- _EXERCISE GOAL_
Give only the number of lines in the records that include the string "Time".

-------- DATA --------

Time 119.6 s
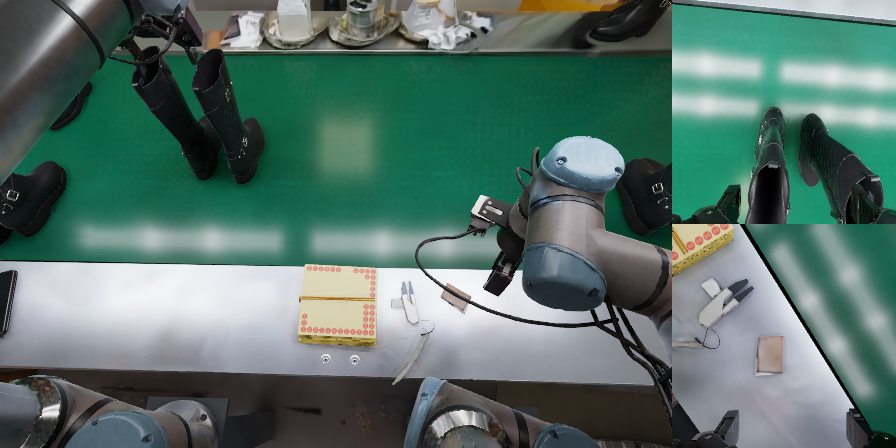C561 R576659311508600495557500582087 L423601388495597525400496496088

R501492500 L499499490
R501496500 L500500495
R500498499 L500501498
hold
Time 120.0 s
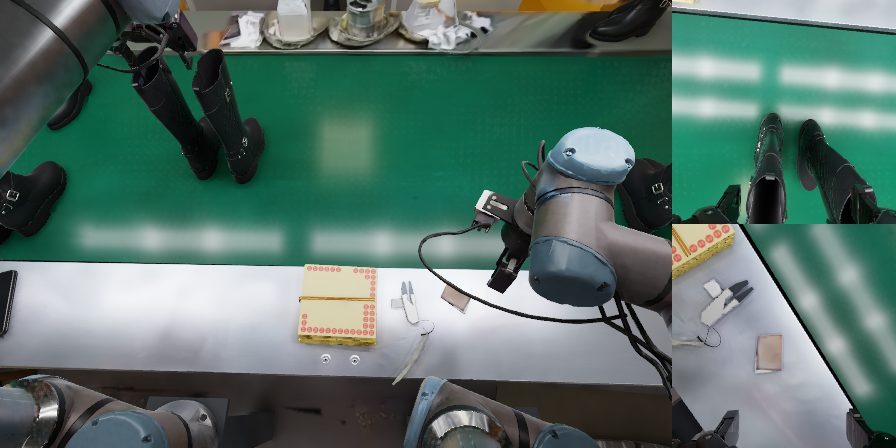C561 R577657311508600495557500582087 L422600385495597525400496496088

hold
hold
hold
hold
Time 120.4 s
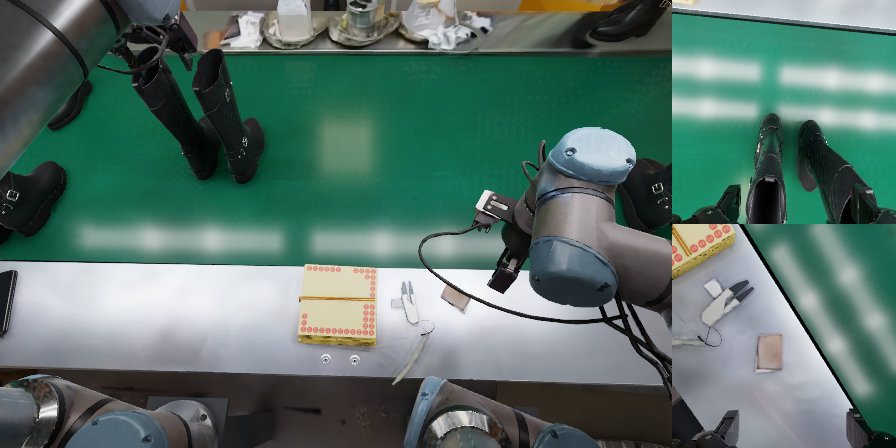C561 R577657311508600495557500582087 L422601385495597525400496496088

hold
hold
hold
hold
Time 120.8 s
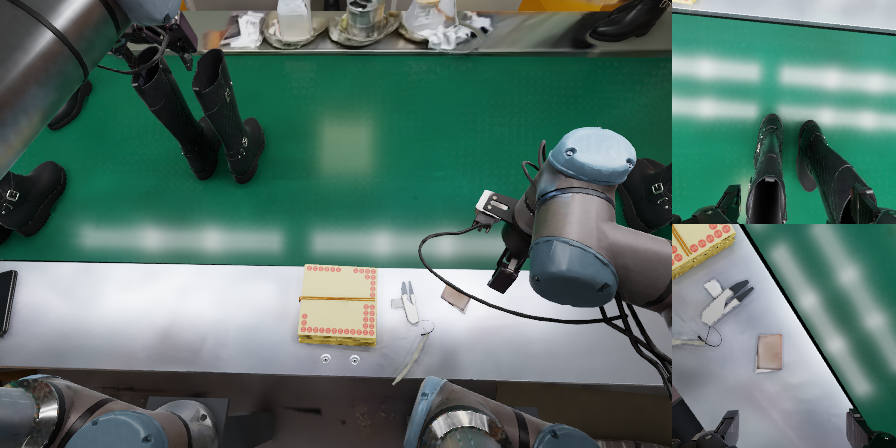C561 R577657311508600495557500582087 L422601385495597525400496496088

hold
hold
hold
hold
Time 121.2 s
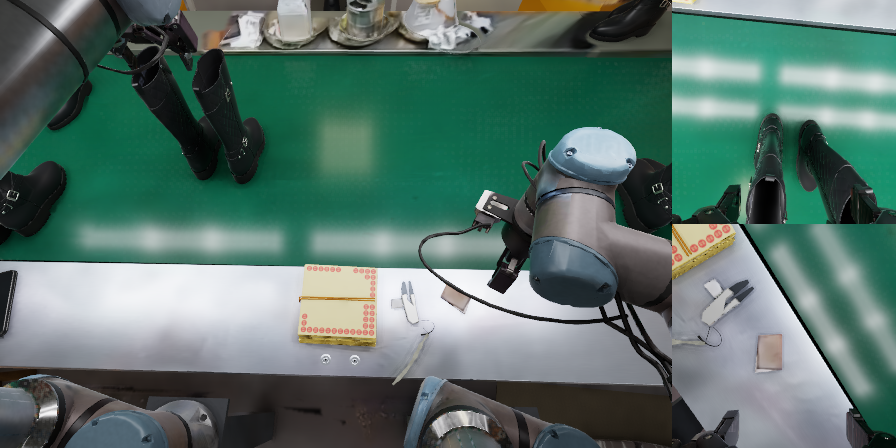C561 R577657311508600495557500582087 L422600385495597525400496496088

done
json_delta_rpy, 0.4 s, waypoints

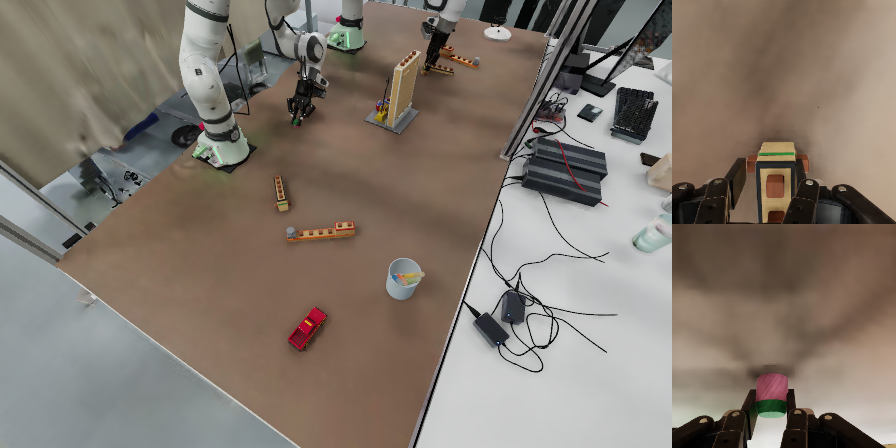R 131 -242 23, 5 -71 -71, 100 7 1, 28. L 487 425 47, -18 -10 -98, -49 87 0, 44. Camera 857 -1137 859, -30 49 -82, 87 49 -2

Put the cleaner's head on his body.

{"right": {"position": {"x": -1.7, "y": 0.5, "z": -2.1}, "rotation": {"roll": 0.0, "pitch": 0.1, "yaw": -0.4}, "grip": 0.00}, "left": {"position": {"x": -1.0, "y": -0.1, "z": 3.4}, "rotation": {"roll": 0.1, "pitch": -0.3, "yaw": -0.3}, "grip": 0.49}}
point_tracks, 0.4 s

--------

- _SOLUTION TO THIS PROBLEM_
5